We now have to specify the boundary conditions. For this, we use ESPResSo'sshapes.

In [19]:
wall_left = espressomd.shapes.Wall(normal=[1, 0, 0], dist=padding)
wall_right = espressomd.shapes.Wall(normal=[-1, 0, 0], dist=-(padding + WIDTH))

At both of them we specify no-flux and zero-density boundary conditions for the counterions. Furthermore, we set a no-slip boundary condition for the fluid.

Exercise¶

At both walls, set

  • No-flux boundary conditions for the counterions (ekspecies)
  • Zero-density boundary conditions for the counterions
  • No-slip boundary conditions for the fluid (lbf)

Hints¶

  • Use the shapes defined above and add_boundary_from_shape for EK species and LB fluids
In [20]:
# SOLUTION CELL
for wall in (wall_left, wall_right):
    ekspecies.add_boundary_from_shape(shape=wall, value=[0., 0., 0.], boundary_type=espressomd.electrokinetics.FluxBoundary)
    ekspecies.add_boundary_from_shape(shape=wall, value=0.0, boundary_type=espressomd.electrokinetics.DensityBoundary)
    lbf.add_boundary_from_shape(shape=wall, velocity=[0., 0., 0.])

Now we can finally integrate the system and extract the ion density profile, the fluid velocity profile as well as the pressure-tensor profile.

In [21]:
for i in tqdm.trange(80):
    system.integrator.run(RUN_TIME)

100%|██████████| 80/80 [00:06<00:00, 12.02it/s]
In [22]:
mid_y = int(system.box_l[1] / (2 * AGRID))
mid_z = int(system.box_l[2] / (2 * AGRID))
density_eof = ekspecies[padding:-padding, mid_y, mid_z].density
velocity_eof = lbf[padding:-padding, mid_y, mid_z].velocity[:, 1]
pressure_tensor_eof = lbf[padding:-padding, mid_y, mid_z].pressure_tensor[:, 0, 1]

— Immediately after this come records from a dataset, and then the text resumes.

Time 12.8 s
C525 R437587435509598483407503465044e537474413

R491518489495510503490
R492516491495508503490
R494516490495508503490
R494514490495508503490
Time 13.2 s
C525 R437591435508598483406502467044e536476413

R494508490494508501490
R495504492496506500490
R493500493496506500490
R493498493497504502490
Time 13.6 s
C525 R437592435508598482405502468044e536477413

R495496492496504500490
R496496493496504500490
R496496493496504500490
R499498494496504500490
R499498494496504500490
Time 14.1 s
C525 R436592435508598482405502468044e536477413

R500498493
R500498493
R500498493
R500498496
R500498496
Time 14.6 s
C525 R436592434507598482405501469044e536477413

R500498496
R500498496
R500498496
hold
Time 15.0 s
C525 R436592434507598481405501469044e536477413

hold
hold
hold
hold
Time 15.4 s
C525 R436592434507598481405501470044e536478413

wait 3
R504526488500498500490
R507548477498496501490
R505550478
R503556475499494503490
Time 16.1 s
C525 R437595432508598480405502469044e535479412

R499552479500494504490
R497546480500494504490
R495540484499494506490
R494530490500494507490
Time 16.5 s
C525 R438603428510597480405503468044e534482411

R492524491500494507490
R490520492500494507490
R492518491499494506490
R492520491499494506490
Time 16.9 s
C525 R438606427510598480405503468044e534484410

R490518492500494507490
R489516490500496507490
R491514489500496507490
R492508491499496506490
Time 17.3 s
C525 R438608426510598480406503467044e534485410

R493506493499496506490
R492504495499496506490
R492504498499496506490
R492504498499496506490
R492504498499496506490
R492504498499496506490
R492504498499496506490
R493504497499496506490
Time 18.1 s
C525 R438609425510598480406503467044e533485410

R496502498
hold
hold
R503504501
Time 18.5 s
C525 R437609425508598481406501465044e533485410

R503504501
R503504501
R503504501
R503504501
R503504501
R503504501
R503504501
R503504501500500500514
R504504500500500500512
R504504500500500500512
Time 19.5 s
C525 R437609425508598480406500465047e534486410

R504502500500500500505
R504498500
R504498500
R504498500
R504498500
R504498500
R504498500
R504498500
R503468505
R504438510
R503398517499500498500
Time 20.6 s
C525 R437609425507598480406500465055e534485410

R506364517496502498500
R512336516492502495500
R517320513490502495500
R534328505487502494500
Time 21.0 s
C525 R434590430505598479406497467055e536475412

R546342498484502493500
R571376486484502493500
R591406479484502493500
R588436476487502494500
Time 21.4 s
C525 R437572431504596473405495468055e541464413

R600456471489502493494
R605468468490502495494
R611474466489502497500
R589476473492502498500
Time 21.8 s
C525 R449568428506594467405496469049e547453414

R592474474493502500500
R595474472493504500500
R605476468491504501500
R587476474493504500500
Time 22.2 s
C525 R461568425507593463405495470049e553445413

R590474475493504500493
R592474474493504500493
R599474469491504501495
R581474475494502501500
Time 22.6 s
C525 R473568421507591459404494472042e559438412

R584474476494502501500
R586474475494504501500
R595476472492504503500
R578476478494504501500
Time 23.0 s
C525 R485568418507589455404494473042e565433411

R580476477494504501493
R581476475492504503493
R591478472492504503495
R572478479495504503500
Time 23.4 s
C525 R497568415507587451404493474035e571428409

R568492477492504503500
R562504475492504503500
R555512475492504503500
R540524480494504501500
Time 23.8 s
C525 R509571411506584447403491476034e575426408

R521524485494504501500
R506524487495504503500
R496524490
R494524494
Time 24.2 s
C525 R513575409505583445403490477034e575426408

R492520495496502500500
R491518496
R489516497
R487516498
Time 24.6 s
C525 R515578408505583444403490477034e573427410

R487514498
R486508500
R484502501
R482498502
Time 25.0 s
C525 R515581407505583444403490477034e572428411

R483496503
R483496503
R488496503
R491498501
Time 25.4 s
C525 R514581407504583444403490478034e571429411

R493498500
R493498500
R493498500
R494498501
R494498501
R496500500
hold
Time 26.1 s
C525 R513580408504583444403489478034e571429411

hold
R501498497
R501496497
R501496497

positions = (np.arange(len(density_eof)) - WIDTH / 2 + 0.5) * AGRID

For comparison, we calculate the analytic solution

In [23]:
def transcendental_equation(c, distance, kT, sigma, valency, permittivity) -> float:
    elementary_charge = 1.0
    return c * np.tan(valency * elementary_charge * distance / (4 * kT) * c) + sigma / permittivity

solution = scipy.optimize.fsolve(func=transcendental_equation, x0=0.001, args=(WIDTH, KT, SURFACE_CHARGE_DENSITY, VALENCY, PERMITTIVITY))


def eof_density(x, c, permittivity, elementary_charge, valency, kT):
    return c**2 * permittivity / (2 * kT) / (np.cos(valency * elementary_charge * c / (2 * kT) * x))**2

def eof_velocity(x, c, permittivity, elementary_charge, valency, kT, ext_field, distance, viscosity):
    return 2 * kT * ext_field * permittivity / (viscosity * elementary_charge * valency) * np.log(np.cos(valency * elementary_charge * c / (2 * kT) * x) / np.cos(valency * elementary_charge * c / (2 * kT) * distance / 2))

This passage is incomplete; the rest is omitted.